If you don’t acquiesce and adopt this progressive way of thinking, you get branded a transphobic, racist hatemonger. That’s bullying.

Governments are shamefully playing along. The U.K. issued a warning for LGBT travellers to the United States following the passage of controversial bills affecting LGBT rights in North Carolina and Mississippi. The travel advisory was a painfully pathetic political ploy to provide President Obama a platform for his U.K. visit to pander to progressives while clubbing conservatives back home. The advisory says little more than the “U.S. is an extremely diverse society and attitudes towards LGBT people differ hugely across the country.”

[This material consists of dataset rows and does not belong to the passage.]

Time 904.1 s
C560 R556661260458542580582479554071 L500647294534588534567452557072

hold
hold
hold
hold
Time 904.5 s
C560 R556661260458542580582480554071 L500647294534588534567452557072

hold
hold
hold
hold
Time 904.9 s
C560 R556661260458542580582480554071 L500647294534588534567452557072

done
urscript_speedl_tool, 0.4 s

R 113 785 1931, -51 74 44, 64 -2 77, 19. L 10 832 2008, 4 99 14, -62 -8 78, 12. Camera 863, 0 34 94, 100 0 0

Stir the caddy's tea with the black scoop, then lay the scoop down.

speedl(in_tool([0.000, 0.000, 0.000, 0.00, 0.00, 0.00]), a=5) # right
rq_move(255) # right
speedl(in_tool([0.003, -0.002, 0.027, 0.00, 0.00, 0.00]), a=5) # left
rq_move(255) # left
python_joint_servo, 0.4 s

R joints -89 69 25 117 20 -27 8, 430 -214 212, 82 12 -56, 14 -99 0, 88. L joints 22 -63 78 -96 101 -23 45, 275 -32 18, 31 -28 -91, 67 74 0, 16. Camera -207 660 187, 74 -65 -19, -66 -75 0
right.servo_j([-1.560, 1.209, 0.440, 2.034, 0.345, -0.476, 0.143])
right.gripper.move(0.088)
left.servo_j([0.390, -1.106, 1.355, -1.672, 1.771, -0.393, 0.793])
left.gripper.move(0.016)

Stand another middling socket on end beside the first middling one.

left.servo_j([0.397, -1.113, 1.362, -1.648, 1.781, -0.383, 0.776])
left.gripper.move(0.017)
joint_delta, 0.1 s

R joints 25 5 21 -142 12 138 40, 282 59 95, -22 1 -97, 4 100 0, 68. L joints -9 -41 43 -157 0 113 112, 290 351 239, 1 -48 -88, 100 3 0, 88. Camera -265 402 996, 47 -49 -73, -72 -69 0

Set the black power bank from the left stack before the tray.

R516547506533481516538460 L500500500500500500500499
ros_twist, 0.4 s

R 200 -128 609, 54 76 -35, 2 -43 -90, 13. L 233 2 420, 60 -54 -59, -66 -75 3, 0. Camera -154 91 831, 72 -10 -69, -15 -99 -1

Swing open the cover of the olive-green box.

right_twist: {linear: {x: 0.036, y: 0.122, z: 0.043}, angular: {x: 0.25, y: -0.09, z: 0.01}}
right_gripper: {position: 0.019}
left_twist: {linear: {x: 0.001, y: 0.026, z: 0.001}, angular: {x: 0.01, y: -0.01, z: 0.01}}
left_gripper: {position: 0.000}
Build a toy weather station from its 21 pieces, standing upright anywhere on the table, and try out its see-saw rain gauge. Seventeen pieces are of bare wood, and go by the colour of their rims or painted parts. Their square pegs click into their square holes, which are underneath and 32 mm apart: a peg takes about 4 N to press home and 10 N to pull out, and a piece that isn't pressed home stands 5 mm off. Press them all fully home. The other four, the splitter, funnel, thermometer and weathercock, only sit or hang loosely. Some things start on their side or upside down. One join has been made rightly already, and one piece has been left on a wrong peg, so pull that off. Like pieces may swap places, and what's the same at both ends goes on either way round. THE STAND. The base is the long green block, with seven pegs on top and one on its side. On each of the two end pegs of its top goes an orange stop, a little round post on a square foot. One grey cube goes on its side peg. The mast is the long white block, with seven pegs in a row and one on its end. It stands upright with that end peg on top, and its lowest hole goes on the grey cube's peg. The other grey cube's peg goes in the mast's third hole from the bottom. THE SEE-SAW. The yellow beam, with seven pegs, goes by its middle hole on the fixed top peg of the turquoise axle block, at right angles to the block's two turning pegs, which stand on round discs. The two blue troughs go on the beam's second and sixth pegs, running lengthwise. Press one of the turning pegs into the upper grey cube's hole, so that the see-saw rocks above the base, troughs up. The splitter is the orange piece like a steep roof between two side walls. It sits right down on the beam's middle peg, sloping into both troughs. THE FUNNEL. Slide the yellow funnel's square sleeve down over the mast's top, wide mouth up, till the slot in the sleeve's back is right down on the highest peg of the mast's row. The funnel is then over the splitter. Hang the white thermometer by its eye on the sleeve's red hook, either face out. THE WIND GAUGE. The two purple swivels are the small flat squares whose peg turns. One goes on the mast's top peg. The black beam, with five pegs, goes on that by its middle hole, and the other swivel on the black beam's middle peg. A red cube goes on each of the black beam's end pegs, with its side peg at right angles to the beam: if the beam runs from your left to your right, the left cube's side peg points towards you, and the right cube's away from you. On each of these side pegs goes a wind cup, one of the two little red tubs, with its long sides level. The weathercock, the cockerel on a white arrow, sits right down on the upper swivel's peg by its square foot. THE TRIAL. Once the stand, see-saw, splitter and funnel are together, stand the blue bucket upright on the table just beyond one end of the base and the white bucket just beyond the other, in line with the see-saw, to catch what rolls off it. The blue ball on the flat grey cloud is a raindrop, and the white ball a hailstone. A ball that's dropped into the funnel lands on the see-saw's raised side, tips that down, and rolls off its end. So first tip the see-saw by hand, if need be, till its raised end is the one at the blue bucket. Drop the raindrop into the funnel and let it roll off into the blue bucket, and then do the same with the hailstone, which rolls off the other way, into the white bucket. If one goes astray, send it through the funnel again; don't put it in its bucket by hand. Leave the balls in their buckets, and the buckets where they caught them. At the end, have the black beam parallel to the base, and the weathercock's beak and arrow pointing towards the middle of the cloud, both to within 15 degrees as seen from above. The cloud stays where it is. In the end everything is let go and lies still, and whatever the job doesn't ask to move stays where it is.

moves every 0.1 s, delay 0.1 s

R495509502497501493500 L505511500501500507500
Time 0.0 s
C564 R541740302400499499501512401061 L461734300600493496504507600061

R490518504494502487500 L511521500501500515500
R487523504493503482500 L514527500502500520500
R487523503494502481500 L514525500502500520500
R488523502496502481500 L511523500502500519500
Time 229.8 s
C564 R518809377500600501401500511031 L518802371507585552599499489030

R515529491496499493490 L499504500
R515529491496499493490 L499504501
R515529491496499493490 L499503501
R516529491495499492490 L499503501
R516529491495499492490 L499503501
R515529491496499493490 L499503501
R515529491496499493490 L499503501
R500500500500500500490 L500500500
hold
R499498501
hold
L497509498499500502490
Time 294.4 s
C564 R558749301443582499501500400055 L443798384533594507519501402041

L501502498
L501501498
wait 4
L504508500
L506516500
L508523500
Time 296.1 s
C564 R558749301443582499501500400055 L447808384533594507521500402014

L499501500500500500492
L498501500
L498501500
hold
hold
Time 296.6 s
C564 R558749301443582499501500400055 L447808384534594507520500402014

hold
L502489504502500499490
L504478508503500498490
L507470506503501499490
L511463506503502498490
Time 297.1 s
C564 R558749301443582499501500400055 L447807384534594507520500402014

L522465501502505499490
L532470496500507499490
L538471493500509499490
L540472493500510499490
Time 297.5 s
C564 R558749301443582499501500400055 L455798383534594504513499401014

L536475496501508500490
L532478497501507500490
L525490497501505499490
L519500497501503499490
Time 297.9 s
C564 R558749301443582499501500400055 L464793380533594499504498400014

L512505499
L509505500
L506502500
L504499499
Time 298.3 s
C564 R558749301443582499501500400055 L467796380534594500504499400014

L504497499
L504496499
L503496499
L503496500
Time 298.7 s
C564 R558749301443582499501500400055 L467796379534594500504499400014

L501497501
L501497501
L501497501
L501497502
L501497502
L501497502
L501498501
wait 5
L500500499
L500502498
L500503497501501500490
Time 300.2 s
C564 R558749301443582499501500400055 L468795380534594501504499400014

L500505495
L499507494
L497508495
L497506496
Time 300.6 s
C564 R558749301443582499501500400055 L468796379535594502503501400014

Obviously, baiting the right into a social battle over gender-identity issues has political rewards. Considering the climate here at home, the Trudeau government may be tempted to weigh in with its own U.S. travel warning over the transgendered bathroom issue. If it did, it would be nothing less than crying wolf. Travel advisories have a purpose: to warn Canadian citizens of real dangers when travelling abroad. The Mississippi and North Carolina laws may be intolerant to some, but they do not threaten anyone’s safety. Feeling uncomfortable or unwelcome when you travel is often part of the trip.

I have often said in this column that I support gay marriage, partner benefits and LGBT protections in the workplace. I support anti-discrimination legislation as long as one injustice isn’t traded for another. If an adult chooses to transition their gender, then go for it.

But, I do draw some lines. I unequivocally believe it is child abuse to give minors hormone blockers in order to facilitate sex transition. And, when it comes to the bathroom, the rest of us have rights, too.